Mundialito di Clubs 1987

Estratto da G.Simonelli, "Come le televisioni trasformano gli sport" 

Due sono state le strade che la Tv ha seguito in questa trasformazione del linguaggio sportivo. La prima è quella che ha rinnovato e migliorato le tecniche di ripresa con l' intento di portare il punto di vista dello spettatore sempre più vicino al centro dell' azione agonistica.....

Su quest' ultima linea non si può fare a meno di rilevare lo sforzo compiuto da Canale 5, per dare alle riprese degli incontri di calcio nuove prospettive, anche abbastanza inconsuete rispetto alla tradizione del calcio Italiano, creando nuovi spazi, nuove alternative di montaggio, avvicinando con la telecamera mobile e con il sonoro zone e momenti della partita da anni coperti da un vero e proprio Tabù......

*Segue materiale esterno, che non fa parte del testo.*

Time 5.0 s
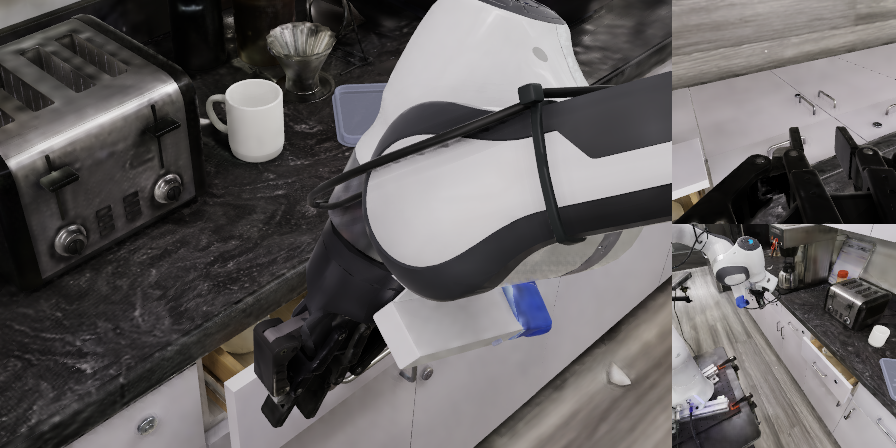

Appare evidente che una seconda strada è stata percorsa dalla Televisione nell' ultimo decennio, una strada anche pericolosa: quella in cui Replay, ripetizione dell' azione da più angolazioni, scritte elettroniche ed interventi dei computer graphics hanno fatto della trasmissione televisivo-sportiva sempre meno una riproduzione "oggettiva" dello spettacolo agonistico.....



Estratto da Fondazione Agnelli, "Mundialito"

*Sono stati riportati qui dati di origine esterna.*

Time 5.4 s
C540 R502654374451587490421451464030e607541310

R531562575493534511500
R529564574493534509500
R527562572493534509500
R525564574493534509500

Il Mundialito, nella versione 1987, segna il compimento delle tendenze delinate nel saggio di Simonelli: Le telecamere impiegate diventano dodici, disposte secondo un criterio di ottimizzazione della visione........

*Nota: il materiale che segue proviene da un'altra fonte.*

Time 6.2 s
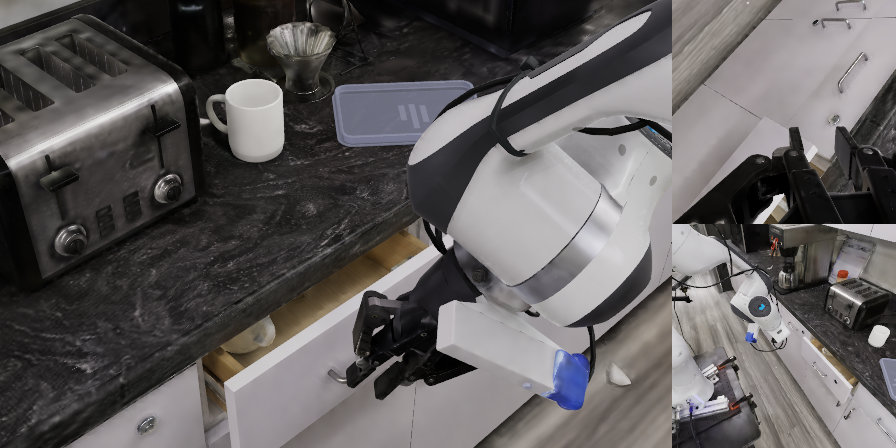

Una gira bordo campo per cogliere da vicino le espressioni degli atleti, pronta ad accorrere nelle "zone calde" di gioco..... Ma l'estensione della protesi dello spettatore non si limita all' ampliamento delle possibilità visive, bensì include tutte le diminsioni del testo.

Per la critica, la proposta del Mundialito è in primo luogo occasione per una retrospettiva ragionata sul modo di parlare di Sport in Televisione e pertanto sottoposta ad una chiave di lettura speculare, per confronto e parallelismo, con la programmazione di altre emittenti. Così come viene concepita, la novità dell' offerta calcistica di Canale 5 corrisponde all' idea di una "pirotecnica dimostrazione di efficienza e professionalità" nei confronti della opulenta e stantia prospettiva indotta sullo sport dall' azienda radiotelevisiva pubblica.

 

Estratto da "Dal campo alla Tv un calcio che diverte" di G. Mura, La Repubblica 30 Giugno 1987

Teniamo conto che Canale 5 si muoveva nel suo stadio, da padrone di casa, ma più di così non si può chiedere ad una telecronaca. Interviste prima della partita, nell' intervallo, dopo grande prontezza nei dettagli da inquadrare, uso appropriato del replay da almeno tre angolazioni ,e non solo su gol, ma anche sulle azioni fallose..... Un' ottimo lavoro, avesse la voglia la Rai di copiare quello che può in anticipo.